Le Fonds monétaire international (Fmi) est à sa première visite mondiale, du 6 au 9 octobre depuis l’avènement du Covid-19 et c’est le Tchad qui est l’élu. D’une part, c’est un honneur mais d’autre part, cette visite découle de la situation difficile à laquelle est confrontée l’économie tchadienne.
“La dette du Tchad est insoutenable, par conséquent sa restructuration est plus que jamais nécessaire”, conclut la délégation du Fmi à l’issue de sa visite.
Pourtant, le chef de mission du Fonds monétaire international (Fmi) au Tchad, Edward Gemayel, juge la dette du Tchad acceptable. Elle se chiffre à un montant global d’environ 3 milliards de dollars, soit 25 à 30% du Produit intérieur brut (Pib) du Tchad.
Problème, les services de la dette absorbent une énorme partie des revenus du pays. Les dettes deviennent de facto insoutenables. Le Tchad éprouve de la peine à assurer ses services de base tout en réglant ses dettes d’autant plus que le marché économique est fluctuant, bouleversé par plusieurs évènements.

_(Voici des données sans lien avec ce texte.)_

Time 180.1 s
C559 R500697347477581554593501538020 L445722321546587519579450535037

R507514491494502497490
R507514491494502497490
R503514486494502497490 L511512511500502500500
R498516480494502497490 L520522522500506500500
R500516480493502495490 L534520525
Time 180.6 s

“La situation économique et financière du Tchad continue à se détériorer sous l’effet conjugué des chocs subis par le pays: pandémie de Covid-19, baisse des cours du pétrole, changement climatique et attaques terroristes”, a noté dans son communiqué final, Abebe Aemro Selassie, directeur du département Afrique du Fmi, qui a conduit la mission au Tchad. Suite à ces chocs, le Pib du Tchad s’est contracté d’environ 1% et sa croissance économique est de moins 1% en 2021, même si ces chiffres sont jugés en hausse par rapport aux prévisions. Une situation qui risque d’avoir de lourdes conséquences sociales. “Des récents entretiens ont confirmé les inquiétudes de plus en plus vives que suscitent les difficultés de financement auxquelles le Tchad est confronté, et qui ont contraint les pouvoirs publics à réduire les dépenses sociales et de développement essentielles. Si ces dépenses ne sont pas rétablies, rapidement à leur niveau antérieur, on peut craindre de graves conséquences en matière social et pour la sécurité du pays”, s’inquiète-t-on au Fmi.

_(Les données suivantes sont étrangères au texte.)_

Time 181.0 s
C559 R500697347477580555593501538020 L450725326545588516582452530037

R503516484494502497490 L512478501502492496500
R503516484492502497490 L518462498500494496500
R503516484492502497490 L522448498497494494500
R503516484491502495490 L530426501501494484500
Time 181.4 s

La dette étant jugée non viable, le Conseil d’administration du Fmi exige son traitement avant d’approuver des financements à l’appui du Tchad. “Programme soigneusement calibré de rééquilibrage des finances du Tchad”. Sur ce plan, on note déjà une avancée. Le 16 juin, les créanciers membres du G20 ont accepté le traitement de la dette au-delà de l’Initiative de suspension du service de la dette (Issd) en faveur des pays les plus pauvres dont le Tchad. C’est une initiative qui vise à alléger temporairement les contraintes de financement des pays pauvres pour libérer de l’argent pour qu’ils utilisent pour atténuer l’impact économique de la Covid-19. C’est-à-dire qu’ils acceptent de négocier les conditions de restructuration de la dette. L’inconnu demeure du côté des créanciers privés du Tchad. Leur accord est indispensable pour permettre au Fmi de procéder au redressement économique du Tchad. Sur ce point, le ministre des Finances et du budget, Tahir Hamid Nguilin est optimiste. Il espère qu’un accord pour la restructuration de la dette avec les créanciers privés sera trouvé d’ici novembre 2021.

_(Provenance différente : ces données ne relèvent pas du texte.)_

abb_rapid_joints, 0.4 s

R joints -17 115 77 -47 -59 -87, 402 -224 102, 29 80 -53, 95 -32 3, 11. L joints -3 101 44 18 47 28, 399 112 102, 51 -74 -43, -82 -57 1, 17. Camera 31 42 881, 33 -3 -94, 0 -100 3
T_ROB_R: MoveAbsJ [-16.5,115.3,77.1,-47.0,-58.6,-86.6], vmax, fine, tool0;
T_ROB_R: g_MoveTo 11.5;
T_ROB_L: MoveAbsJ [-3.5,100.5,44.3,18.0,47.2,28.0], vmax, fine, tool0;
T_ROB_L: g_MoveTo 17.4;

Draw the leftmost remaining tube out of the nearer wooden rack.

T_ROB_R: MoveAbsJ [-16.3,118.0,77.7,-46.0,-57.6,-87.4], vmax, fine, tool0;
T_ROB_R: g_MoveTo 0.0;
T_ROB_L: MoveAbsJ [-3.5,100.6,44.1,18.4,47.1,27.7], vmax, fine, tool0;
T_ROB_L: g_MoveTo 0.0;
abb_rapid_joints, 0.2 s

Des questions lui ont été également adressées sur les dépenses militaires en ce moment où le Fmi lance l’alerte rouge sur les investissements sociaux. “Les dépenses militaires représentent 25 à 30% de notre budget. Ce qui est acceptable pour un pays qui fait face à des problèmes de sécurité comme le nôtre”, a rétorqué le ministre des Finances. Au vu de ces situations économiques, le Tchad pourra-t-il financer l’organisation du dialogue ou la transition et respecter les engagements sociaux, notamment le pacte social conclu avec les organisations syndicales le 4 octobre 2021? “Nous travaillons pour obtenir le financement nécessaire. Sinon, sur le plan national, nos régies financières ont toujours produit les résultats attendus. Je crois que la situation sociale n’est pas mal. Elle est mieux par rapport à ce que nous avons vécu en 2018 et 2019”, répond Tahir Hamid Nguilin.
Pendant que le Tchad se plaint de la fluctuation des revenus réguliers, Esso ferme son site de production de pétrole de Komé suite au conflit avec ses employés par rapport à la vente de ses actions à un nouvel acquéreur. Un élément sur lequel il faudra compter vu la part importante qu’occupe les revenus pétroliers dans le budget du Tchad.